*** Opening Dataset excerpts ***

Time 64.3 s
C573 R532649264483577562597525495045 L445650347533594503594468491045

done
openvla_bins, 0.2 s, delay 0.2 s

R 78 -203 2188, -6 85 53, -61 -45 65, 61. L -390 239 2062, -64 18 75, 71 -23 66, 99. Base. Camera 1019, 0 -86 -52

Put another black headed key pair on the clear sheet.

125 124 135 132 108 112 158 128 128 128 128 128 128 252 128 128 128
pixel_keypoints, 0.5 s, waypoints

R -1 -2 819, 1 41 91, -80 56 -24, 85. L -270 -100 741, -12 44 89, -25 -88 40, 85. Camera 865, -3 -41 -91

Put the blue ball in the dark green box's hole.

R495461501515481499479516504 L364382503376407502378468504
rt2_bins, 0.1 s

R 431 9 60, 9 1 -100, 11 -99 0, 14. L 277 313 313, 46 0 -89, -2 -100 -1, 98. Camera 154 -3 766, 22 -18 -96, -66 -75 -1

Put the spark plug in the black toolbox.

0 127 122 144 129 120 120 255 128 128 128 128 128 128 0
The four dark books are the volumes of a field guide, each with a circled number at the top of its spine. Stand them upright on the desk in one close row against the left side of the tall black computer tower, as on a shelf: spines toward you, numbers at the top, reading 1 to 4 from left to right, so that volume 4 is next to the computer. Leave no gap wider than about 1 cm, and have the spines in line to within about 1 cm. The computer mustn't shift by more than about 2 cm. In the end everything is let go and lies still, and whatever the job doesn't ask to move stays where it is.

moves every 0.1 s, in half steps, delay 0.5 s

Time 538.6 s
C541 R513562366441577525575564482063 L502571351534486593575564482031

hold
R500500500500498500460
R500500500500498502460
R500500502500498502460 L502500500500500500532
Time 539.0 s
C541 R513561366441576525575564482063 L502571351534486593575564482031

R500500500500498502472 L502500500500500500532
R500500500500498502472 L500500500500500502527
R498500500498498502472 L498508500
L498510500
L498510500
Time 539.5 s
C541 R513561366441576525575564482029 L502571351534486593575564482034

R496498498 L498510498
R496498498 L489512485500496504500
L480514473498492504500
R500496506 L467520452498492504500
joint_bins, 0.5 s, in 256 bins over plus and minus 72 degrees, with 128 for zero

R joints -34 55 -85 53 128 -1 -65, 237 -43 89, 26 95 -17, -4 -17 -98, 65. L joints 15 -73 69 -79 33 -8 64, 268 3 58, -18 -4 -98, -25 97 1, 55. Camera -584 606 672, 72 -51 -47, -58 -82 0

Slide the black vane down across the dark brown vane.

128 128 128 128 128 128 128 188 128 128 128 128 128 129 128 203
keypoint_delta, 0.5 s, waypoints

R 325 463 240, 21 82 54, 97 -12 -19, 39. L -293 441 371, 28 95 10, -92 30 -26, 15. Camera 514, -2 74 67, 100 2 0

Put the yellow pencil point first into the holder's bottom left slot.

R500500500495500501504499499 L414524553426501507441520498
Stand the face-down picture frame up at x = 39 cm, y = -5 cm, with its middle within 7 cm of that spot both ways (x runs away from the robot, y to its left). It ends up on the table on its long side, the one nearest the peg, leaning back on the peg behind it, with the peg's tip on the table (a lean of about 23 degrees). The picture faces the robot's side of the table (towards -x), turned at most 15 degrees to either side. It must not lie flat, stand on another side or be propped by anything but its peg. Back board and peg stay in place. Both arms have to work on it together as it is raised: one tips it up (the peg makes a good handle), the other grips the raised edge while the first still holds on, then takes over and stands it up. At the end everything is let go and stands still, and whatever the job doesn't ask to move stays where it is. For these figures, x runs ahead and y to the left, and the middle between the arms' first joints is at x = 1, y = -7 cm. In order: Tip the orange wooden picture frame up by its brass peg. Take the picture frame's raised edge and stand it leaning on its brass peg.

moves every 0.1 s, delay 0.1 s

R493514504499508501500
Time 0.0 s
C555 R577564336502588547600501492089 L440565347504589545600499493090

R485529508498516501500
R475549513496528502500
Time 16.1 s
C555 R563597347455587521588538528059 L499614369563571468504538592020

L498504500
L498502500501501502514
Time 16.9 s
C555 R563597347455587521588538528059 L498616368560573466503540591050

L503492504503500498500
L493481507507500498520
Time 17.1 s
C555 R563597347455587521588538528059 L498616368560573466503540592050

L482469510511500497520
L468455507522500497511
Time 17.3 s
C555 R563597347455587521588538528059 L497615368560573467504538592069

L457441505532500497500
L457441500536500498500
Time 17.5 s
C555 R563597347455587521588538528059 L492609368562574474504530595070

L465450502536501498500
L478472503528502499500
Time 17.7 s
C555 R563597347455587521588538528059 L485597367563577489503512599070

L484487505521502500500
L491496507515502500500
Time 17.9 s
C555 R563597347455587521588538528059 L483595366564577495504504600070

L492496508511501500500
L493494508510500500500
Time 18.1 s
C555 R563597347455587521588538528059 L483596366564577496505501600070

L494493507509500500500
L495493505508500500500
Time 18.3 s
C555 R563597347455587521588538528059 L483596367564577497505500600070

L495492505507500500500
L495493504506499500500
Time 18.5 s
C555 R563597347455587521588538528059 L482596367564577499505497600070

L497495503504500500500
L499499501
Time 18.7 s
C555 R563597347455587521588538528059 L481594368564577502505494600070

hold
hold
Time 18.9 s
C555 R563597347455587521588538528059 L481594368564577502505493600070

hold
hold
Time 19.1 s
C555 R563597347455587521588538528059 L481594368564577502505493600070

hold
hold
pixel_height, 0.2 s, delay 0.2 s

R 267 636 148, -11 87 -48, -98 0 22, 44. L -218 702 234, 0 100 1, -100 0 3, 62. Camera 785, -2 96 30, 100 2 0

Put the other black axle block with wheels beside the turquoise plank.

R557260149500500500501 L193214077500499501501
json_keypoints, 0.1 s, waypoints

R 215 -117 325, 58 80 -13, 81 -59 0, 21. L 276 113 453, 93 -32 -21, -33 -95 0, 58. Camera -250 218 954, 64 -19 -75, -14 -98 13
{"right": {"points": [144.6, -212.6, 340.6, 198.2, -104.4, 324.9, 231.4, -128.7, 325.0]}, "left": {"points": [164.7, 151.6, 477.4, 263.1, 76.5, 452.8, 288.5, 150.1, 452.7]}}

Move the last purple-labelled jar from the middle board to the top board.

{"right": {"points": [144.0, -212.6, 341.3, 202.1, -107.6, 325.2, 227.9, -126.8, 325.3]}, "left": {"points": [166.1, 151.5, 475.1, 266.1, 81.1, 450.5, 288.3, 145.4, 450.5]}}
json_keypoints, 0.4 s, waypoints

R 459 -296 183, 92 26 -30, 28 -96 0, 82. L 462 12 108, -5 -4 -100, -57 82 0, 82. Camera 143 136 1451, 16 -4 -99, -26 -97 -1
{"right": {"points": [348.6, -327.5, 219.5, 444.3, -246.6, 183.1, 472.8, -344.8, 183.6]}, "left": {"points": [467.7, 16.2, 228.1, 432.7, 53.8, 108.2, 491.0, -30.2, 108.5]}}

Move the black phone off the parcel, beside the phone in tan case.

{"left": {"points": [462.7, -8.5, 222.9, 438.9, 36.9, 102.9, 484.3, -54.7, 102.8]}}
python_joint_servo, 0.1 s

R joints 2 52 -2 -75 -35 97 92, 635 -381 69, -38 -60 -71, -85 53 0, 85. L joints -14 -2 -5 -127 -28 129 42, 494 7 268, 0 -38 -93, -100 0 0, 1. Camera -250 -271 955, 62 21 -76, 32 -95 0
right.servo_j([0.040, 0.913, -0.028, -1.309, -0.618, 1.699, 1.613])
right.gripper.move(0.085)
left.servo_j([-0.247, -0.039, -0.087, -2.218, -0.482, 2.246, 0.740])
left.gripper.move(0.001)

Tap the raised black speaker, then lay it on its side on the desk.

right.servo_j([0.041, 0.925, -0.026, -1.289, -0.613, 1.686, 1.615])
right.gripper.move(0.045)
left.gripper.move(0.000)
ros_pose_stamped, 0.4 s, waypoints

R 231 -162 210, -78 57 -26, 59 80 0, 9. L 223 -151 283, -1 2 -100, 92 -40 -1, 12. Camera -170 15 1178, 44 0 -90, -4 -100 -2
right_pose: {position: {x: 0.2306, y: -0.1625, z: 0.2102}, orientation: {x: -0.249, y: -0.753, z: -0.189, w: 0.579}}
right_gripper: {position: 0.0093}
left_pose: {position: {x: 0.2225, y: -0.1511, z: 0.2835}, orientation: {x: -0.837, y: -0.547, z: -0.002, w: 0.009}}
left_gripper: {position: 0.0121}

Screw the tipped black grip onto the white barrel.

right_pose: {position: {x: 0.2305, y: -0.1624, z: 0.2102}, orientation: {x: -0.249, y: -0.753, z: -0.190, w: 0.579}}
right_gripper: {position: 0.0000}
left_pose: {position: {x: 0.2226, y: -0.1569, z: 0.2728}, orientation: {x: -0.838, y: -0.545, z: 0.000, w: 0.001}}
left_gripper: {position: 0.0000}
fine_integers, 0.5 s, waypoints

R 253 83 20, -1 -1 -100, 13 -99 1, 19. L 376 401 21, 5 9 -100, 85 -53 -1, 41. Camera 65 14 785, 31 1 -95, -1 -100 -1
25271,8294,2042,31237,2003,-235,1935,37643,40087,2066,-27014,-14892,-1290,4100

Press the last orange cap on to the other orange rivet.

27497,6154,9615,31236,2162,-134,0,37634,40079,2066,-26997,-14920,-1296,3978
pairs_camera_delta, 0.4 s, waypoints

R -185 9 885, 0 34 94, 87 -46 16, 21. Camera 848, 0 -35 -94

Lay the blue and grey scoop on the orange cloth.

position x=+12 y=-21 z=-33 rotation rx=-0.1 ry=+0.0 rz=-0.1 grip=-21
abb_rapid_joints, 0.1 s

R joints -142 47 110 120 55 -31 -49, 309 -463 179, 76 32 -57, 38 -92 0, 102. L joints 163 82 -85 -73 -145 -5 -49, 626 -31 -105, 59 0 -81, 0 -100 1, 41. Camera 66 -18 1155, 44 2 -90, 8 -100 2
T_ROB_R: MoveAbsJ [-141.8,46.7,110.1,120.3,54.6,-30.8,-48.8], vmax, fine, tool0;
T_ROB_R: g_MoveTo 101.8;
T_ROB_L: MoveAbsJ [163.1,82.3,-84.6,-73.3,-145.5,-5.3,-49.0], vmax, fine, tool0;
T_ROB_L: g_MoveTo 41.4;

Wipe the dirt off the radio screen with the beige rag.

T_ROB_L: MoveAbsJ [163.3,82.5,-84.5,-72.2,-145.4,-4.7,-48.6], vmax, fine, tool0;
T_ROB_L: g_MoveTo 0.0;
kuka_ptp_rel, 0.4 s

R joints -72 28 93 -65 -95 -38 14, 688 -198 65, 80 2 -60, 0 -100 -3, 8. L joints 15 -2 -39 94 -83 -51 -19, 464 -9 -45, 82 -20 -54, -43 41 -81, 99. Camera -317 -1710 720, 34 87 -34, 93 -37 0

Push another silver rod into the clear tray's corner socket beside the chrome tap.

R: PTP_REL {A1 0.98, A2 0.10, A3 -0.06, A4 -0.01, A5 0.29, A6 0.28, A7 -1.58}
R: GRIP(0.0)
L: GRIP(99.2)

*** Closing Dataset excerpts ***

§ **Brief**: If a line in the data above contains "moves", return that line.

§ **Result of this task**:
moves every 0.1 s, in half steps, delay 0.5 s
moves every 0.1 s, delay 0.1 s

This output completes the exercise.